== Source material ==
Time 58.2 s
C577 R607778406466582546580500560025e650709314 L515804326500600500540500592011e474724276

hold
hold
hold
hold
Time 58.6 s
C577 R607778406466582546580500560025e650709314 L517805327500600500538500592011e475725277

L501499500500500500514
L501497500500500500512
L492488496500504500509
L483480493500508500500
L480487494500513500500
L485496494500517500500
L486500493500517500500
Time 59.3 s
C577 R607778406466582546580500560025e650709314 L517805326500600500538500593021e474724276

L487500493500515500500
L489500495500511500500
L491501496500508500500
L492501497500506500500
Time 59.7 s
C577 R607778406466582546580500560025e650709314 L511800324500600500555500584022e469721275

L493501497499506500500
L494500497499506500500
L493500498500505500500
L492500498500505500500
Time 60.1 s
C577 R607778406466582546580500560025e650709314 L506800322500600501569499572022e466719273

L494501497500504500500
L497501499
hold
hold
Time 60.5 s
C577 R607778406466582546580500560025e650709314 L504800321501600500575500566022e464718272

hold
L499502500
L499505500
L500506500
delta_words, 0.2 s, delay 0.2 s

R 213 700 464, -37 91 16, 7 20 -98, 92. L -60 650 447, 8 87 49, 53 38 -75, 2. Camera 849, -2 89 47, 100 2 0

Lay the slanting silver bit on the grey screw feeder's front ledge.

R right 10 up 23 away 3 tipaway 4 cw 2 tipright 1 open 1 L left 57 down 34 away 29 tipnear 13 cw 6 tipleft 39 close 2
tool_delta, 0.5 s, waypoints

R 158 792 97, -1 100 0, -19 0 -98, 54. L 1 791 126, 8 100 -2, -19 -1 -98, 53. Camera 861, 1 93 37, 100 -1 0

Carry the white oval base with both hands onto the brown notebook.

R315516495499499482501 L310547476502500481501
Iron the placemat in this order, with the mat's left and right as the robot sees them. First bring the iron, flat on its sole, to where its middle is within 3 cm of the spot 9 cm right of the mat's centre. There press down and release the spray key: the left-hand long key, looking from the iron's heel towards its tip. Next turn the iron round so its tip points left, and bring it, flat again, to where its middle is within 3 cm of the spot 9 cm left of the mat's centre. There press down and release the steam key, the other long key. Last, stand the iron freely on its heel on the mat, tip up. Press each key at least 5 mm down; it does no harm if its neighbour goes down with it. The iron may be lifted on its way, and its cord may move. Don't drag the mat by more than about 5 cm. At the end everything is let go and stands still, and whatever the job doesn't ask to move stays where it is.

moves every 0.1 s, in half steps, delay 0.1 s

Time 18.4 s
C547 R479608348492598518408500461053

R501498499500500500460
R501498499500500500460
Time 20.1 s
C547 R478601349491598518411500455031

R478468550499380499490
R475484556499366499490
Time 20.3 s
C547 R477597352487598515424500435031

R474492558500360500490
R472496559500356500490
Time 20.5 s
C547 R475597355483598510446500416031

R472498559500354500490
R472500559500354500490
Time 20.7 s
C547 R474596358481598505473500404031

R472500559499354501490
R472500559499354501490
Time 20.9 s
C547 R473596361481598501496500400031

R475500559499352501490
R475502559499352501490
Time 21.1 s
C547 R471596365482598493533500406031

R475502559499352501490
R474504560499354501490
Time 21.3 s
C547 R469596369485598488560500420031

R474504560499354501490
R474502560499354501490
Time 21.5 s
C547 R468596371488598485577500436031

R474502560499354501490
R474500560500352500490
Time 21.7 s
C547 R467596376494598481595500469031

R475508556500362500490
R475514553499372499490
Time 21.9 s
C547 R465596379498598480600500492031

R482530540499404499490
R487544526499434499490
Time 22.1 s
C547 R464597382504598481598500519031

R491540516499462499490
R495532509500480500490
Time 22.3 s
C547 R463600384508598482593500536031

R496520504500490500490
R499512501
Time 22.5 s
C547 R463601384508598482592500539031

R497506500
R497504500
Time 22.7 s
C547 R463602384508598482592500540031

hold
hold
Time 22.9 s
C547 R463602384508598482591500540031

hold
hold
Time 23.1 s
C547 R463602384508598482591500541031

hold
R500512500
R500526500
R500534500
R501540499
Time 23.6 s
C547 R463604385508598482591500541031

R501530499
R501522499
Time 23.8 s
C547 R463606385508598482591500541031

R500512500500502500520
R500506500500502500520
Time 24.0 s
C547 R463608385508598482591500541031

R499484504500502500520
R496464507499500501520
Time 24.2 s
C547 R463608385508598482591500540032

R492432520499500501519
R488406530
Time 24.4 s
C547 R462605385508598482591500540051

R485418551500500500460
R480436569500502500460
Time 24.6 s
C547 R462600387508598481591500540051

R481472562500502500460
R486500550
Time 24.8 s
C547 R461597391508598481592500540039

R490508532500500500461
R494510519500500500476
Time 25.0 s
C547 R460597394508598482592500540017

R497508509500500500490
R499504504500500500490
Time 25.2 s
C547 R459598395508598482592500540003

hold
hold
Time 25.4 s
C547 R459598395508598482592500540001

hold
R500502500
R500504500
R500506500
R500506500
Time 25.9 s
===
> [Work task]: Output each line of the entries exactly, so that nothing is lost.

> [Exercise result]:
Time 58.2 s
C577 R607778406466582546580500560025e650709314 L515804326500600500540500592011e474724276

hold
hold
hold
hold
Time 58.6 s
C577 R607778406466582546580500560025e650709314 L517805327500600500538500592011e475725277

L501499500500500500514
L501497500500500500512
L492488496500504500509
L483480493500508500500
L480487494500513500500
L485496494500517500500
L486500493500517500500
Time 59.3 s
C577 R607778406466582546580500560025e650709314 L517805326500600500538500593021e474724276

L487500493500515500500
L489500495500511500500
L491501496500508500500
L492501497500506500500
Time 59.7 s
C577 R607778406466582546580500560025e650709314 L511800324500600500555500584022e469721275

L493501497499506500500
L494500497499506500500
L493500498500505500500
L492500498500505500500
Time 60.1 s
C577 R607778406466582546580500560025e650709314 L506800322500600501569499572022e466719273

L494501497500504500500
L497501499
hold
hold
Time 60.5 s
C577 R607778406466582546580500560025e650709314 L504800321501600500575500566022e464718272

hold
L499502500
L499505500
L500506500
delta_words, 0.2 s, delay 0.2 s

R 213 700 464, -37 91 16, 7 20 -98, 92. L -60 650 447, 8 87 49, 53 38 -75, 2. Camera 849, -2 89 47, 100 2 0

Lay the slanting silver bit on the grey screw feeder's front ledge.

R right 10 up 23 away 3 tipaway 4 cw 2 tipright 1 open 1 L left 57 down 34 away 29 tipnear 13 cw 6 tipleft 39 close 2
tool_delta, 0.5 s, waypoints

R 158 792 97, -1 100 0, -19 0 -98, 54. L 1 791 126, 8 100 -2, -19 -1 -98, 53. Camera 861, 1 93 37, 100 -1 0

Carry the white oval base with both hands onto the brown notebook.

R315516495499499482501 L310547476502500481501
Iron the placemat in this order, with the mat's left and right as the robot sees them. First bring the iron, flat on its sole, to where its middle is within 3 cm of the spot 9 cm right of the mat's centre. There press down and release the spray key: the left-hand long key, looking from the iron's heel towards its tip. Next turn the iron round so its tip points left, and bring it, flat again, to where its middle is within 3 cm of the spot 9 cm left of the mat's centre. There press down and release the steam key, the other long key. Last, stand the iron freely on its heel on the mat, tip up. Press each key at least 5 mm down; it does no harm if its neighbour goes down with it. The iron may be lifted on its way, and its cord may move. Don't drag the mat by more than about 5 cm. At the end everything is let go and stands still, and whatever the job doesn't ask to move stays where it is.

moves every 0.1 s, in half steps, delay 0.1 s

Time 18.4 s
C547 R479608348492598518408500461053

R501498499500500500460
R501498499500500500460
Time 20.1 s
C547 R478601349491598518411500455031

R478468550499380499490
R475484556499366499490
Time 20.3 s
C547 R477597352487598515424500435031

R474492558500360500490
R472496559500356500490
Time 20.5 s
C547 R475597355483598510446500416031

R472498559500354500490
R472500559500354500490
Time 20.7 s
C547 R474596358481598505473500404031

R472500559499354501490
R472500559499354501490
Time 20.9 s
C547 R473596361481598501496500400031

R475500559499352501490
R475502559499352501490
Time 21.1 s
C547 R471596365482598493533500406031

R475502559499352501490
R474504560499354501490
Time 21.3 s
C547 R469596369485598488560500420031

R474504560499354501490
R474502560499354501490
Time 21.5 s
C547 R468596371488598485577500436031

R474502560499354501490
R474500560500352500490
Time 21.7 s
C547 R467596376494598481595500469031

R475508556500362500490
R475514553499372499490
Time 21.9 s
C547 R465596379498598480600500492031

R482530540499404499490
R487544526499434499490
Time 22.1 s
C547 R464597382504598481598500519031

R491540516499462499490
R495532509500480500490
Time 22.3 s
C547 R463600384508598482593500536031

R496520504500490500490
R499512501
Time 22.5 s
C547 R463601384508598482592500539031

R497506500
R497504500
Time 22.7 s
C547 R463602384508598482592500540031

hold
hold
Time 22.9 s
C547 R463602384508598482591500540031

hold
hold
Time 23.1 s
C547 R463602384508598482591500541031

hold
R500512500
R500526500
R500534500
R501540499
Time 23.6 s
C547 R463604385508598482591500541031

R501530499
R501522499
Time 23.8 s
C547 R463606385508598482591500541031

R500512500500502500520
R500506500500502500520
Time 24.0 s
C547 R463608385508598482591500541031

R499484504500502500520
R496464507499500501520
Time 24.2 s
C547 R463608385508598482591500540032

R492432520499500501519
R488406530
Time 24.4 s
C547 R462605385508598482591500540051

R485418551500500500460
R480436569500502500460
Time 24.6 s
C547 R462600387508598481591500540051

R481472562500502500460
R486500550
Time 24.8 s
C547 R461597391508598481592500540039

R490508532500500500461
R494510519500500500476
Time 25.0 s
C547 R460597394508598482592500540017

R497508509500500500490
R499504504500500500490
Time 25.2 s
C547 R459598395508598482592500540003

hold
hold
Time 25.4 s
C547 R459598395508598482592500540001

hold
R500502500
R500504500
R500506500
R500506500
Time 25.9 s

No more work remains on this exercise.